Ahora recuerdo a Virginia Woolf. A Silvia Plath. A Mercedes. A María Rosa. ¿Mujer y escritora? : ¡qué destino más duro!. No me extraña que algunas de vosotras eligiera el escape más terrible. No tiene nada de poético, como que yo me creía y escribí, que Alfonsina Storni “se ahogara en los pétalos del mar”. O que Virginia Woolf, tan liviana, se llenara de piedras los bolsillos para buscar en el beso absoluto del océano la verdadera liberación. O que Silvia Plath, posiblemente la mejor de las poetas de la historia, abandonada a su dulce veneno y harta de ropa, plancha, suelos y platos sucios introdujera su maravillosa cabeza literaria en un horno de gas. Silvia decía que “debería haber un ritual para nacer dos veces : remendada, reparada y con el visto bueno para volver a la carretera” de la vida.
Remendada, reparada y nacida dos veces, por sus varias operaciones quirúrgicas, mi idolatrada compañera de destino vigila para que no me falte de nada, con esa paz que me da cuando me miran sus ojos y me leen el pensamiento. Y no sólo me lo leen sino que me incitan a que lo escriba. De verdad, querida Silvia Plath que estás en la gloria y en ese polvo cósmico que es la fosa común de los poetas, de verdad, Silvia Plath, deberíamos nacer dos veces pero con el sexo cambiado. Sería una maravillosa justicia, aunque bien sé que algunas lo considerariais una justa y cumplida venganza. Que fuéramos nosotros, los hombres, con los papeles cambiados, el contrapunto de vuestras vidas sometidas a ese equívoco rol de la procreación que es, con todo, lo más hermoso de vuestro destino si no se complicara con nuestra falta de compromiso verdadero en el hogar y en la vida.
Tengo una amiga que ha descubierto a los treinta años su vocación literaria.
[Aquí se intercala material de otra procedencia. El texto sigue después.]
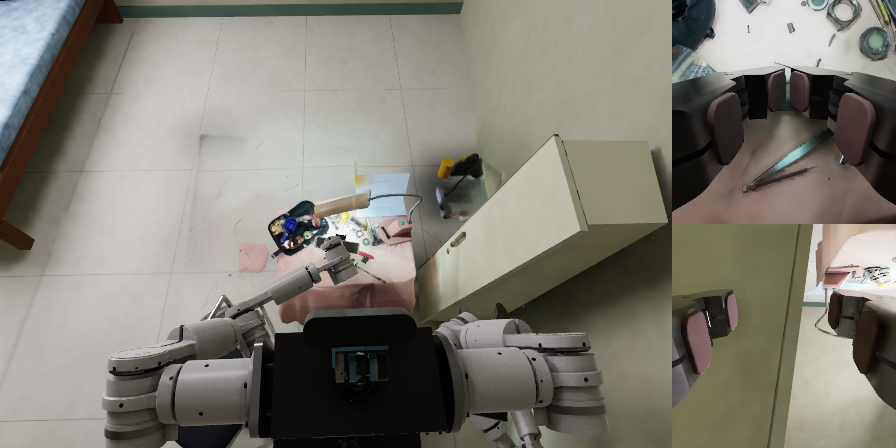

Ella necesitaba rebelarse contra la situación de la mujer y lo está haciendo con relatos que ella llama “retales” y que son capítulos de la historia de siempre en lo que concierne a la condición femenina. Desde la niñez la mujer es una novela por entregas que nunca supimos leer los hombres. Retales de mujer entregada a dar y compartir, verbo este último de tan difícil interpretación para nosotros. No me digais, señoras, que estais liberadas. Si acaso, sólo de las puertas del hogar para fuera.